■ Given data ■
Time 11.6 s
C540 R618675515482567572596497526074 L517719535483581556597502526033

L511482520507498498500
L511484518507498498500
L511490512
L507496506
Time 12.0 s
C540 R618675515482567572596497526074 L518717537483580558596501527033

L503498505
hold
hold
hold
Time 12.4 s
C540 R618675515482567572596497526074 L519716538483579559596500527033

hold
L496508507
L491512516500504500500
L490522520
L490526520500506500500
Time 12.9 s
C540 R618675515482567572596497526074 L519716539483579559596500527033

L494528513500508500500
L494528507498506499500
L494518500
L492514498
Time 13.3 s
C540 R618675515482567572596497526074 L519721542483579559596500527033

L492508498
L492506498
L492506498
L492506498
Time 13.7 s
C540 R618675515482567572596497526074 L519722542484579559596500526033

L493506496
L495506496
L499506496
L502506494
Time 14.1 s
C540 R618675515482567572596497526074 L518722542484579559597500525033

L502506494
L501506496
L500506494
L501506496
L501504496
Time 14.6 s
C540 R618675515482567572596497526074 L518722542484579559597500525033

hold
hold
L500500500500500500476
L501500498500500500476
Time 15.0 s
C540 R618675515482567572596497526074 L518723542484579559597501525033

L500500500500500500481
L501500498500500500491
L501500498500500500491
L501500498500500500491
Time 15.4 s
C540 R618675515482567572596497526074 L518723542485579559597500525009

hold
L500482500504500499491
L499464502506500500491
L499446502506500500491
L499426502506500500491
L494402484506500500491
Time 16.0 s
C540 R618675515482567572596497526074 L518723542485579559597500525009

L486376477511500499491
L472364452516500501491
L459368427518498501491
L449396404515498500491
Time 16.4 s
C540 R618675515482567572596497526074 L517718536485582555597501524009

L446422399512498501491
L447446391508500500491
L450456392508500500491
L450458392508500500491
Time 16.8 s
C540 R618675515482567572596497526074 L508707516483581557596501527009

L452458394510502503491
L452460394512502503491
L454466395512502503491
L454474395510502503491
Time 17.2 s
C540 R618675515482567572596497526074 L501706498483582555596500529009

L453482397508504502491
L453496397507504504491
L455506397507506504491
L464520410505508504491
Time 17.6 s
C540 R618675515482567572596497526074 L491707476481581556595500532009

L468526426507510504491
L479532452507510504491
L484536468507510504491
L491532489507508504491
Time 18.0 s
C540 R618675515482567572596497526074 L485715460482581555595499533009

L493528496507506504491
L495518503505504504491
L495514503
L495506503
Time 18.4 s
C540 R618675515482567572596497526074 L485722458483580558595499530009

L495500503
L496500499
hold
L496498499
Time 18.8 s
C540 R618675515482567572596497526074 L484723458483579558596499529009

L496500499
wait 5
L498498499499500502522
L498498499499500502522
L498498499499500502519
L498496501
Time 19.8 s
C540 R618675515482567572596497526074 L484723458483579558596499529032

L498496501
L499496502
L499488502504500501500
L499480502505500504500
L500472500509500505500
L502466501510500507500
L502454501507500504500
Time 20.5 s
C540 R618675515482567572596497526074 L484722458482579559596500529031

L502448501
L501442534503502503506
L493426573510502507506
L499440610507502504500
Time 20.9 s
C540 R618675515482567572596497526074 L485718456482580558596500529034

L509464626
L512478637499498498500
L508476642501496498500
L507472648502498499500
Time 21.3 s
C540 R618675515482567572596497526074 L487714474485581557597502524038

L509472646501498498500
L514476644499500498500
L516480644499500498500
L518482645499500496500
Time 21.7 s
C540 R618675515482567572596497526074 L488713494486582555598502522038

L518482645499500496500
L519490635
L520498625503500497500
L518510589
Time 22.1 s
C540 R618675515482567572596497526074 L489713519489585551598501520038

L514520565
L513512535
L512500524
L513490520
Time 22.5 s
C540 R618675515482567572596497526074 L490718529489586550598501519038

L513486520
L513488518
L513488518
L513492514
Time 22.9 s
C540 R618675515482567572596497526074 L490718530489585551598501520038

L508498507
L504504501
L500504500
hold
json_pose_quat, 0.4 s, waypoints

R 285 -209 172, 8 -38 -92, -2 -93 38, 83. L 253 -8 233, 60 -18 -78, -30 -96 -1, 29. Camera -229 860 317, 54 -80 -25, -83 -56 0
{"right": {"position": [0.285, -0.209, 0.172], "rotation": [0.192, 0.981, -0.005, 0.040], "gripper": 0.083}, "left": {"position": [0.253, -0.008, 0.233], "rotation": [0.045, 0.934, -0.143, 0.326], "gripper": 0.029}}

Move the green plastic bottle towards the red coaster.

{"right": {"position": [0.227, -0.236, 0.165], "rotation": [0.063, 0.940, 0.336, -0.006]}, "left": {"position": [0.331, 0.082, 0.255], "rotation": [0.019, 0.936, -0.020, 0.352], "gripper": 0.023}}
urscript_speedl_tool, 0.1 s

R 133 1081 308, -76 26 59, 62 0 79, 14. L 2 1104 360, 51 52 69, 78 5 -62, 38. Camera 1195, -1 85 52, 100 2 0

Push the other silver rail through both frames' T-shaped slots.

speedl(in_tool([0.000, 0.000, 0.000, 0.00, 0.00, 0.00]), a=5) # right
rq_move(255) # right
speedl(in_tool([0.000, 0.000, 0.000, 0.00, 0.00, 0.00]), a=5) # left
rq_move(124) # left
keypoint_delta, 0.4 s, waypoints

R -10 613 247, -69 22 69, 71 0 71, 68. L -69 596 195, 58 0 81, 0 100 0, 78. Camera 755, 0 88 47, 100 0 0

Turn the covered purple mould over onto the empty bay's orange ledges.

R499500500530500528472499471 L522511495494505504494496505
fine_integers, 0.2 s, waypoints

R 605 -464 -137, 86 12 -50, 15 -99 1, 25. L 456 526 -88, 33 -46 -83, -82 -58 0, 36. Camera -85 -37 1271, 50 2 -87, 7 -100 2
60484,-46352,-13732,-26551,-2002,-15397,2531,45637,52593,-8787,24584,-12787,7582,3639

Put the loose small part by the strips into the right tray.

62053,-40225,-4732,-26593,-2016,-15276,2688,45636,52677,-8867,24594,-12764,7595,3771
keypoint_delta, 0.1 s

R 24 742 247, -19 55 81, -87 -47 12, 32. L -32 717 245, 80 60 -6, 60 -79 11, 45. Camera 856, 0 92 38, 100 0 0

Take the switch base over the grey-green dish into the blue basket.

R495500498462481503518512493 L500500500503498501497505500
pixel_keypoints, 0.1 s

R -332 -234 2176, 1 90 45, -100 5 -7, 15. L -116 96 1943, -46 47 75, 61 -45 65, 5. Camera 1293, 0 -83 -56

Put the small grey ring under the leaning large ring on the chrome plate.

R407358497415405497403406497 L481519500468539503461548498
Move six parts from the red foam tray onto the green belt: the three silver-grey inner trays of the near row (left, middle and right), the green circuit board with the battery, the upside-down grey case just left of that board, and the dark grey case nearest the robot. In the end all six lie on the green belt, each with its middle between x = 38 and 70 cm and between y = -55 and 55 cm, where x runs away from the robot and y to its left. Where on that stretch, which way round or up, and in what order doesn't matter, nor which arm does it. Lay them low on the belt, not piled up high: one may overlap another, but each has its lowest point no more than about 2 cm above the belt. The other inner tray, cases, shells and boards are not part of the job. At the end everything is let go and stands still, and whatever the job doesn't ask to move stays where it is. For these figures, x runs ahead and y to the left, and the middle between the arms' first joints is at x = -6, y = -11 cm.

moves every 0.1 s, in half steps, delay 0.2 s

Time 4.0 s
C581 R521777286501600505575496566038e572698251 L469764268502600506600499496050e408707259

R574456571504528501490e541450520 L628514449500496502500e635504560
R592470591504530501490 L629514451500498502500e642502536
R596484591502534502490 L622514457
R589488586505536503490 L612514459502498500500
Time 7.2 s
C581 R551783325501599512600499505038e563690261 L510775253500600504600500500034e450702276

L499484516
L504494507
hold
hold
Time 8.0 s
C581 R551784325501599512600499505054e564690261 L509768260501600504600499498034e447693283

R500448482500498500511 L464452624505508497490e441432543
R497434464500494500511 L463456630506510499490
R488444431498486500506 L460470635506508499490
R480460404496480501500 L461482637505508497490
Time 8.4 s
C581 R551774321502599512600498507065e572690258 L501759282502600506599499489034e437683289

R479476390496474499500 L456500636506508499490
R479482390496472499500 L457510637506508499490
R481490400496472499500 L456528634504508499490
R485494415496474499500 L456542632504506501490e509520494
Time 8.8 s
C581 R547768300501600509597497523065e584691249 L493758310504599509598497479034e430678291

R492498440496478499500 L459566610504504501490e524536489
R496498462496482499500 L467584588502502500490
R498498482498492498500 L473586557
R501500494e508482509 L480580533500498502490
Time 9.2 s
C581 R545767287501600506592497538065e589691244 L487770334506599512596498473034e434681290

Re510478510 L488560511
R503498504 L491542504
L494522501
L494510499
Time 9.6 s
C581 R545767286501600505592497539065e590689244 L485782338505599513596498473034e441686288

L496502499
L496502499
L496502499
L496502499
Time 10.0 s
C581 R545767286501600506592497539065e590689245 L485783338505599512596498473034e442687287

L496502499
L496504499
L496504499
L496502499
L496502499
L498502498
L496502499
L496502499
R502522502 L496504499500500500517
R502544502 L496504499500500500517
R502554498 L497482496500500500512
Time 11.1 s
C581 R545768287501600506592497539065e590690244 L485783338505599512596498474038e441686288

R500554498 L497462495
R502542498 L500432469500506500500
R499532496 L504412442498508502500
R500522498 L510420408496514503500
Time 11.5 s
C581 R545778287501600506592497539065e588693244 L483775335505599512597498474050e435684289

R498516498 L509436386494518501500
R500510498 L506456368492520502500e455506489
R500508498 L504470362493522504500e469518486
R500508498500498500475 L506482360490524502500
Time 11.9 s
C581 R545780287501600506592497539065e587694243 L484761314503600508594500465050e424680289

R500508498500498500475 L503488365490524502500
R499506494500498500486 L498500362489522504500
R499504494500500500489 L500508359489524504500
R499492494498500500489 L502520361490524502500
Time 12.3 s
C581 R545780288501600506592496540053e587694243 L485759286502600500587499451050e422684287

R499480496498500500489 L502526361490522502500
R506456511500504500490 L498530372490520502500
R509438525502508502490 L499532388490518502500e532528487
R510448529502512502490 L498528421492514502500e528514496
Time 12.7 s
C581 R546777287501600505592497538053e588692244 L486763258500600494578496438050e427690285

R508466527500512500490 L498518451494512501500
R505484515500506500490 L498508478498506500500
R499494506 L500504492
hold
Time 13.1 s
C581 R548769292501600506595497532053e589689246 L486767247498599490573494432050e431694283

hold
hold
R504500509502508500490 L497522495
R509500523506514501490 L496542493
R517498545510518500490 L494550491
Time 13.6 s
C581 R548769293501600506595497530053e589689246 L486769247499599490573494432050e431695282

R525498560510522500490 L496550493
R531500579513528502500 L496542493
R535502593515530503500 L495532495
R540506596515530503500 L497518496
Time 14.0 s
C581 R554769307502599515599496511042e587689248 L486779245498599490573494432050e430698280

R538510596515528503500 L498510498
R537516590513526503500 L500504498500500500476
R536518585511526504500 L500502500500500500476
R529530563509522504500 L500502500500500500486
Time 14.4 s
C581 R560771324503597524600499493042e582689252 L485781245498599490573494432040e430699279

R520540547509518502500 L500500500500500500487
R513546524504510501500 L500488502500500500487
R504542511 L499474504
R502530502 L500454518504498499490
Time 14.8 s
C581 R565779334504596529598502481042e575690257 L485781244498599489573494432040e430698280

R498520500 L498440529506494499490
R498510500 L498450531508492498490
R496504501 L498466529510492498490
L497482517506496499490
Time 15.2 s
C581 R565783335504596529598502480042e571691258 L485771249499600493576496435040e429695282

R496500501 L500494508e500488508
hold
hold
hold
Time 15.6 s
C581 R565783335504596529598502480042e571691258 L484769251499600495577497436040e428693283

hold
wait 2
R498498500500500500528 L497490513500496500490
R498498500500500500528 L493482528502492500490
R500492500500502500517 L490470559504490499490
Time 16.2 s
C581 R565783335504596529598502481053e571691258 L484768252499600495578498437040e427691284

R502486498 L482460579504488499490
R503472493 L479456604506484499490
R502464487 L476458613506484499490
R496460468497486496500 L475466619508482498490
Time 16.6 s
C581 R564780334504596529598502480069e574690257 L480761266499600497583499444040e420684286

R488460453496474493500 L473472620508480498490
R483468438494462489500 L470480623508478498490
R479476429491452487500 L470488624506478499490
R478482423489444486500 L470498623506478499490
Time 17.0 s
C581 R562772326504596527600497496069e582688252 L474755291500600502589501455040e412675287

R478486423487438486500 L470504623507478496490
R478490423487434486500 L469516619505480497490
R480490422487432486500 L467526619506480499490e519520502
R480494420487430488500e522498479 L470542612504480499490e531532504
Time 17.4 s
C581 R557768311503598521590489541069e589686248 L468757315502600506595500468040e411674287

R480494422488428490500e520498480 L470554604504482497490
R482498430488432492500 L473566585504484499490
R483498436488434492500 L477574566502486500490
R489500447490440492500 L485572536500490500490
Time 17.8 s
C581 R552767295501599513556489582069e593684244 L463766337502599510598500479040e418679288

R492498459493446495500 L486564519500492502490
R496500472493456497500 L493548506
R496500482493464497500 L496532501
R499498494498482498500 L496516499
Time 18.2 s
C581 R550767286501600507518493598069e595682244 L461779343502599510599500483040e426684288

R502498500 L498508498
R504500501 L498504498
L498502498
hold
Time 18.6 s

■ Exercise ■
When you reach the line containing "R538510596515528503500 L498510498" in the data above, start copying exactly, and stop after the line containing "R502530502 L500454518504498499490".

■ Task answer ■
R538510596515528503500 L498510498
R537516590513526503500 L500504498500500500476
R536518585511526504500 L500502500500500500476
R529530563509522504500 L500502500500500500486
Time 14.4 s
C581 R560771324503597524600499493042e582689252 L485781245498599490573494432040e430699279

R520540547509518502500 L500500500500500500487
R513546524504510501500 L500488502500500500487
R504542511 L499474504
R502530502 L500454518504498499490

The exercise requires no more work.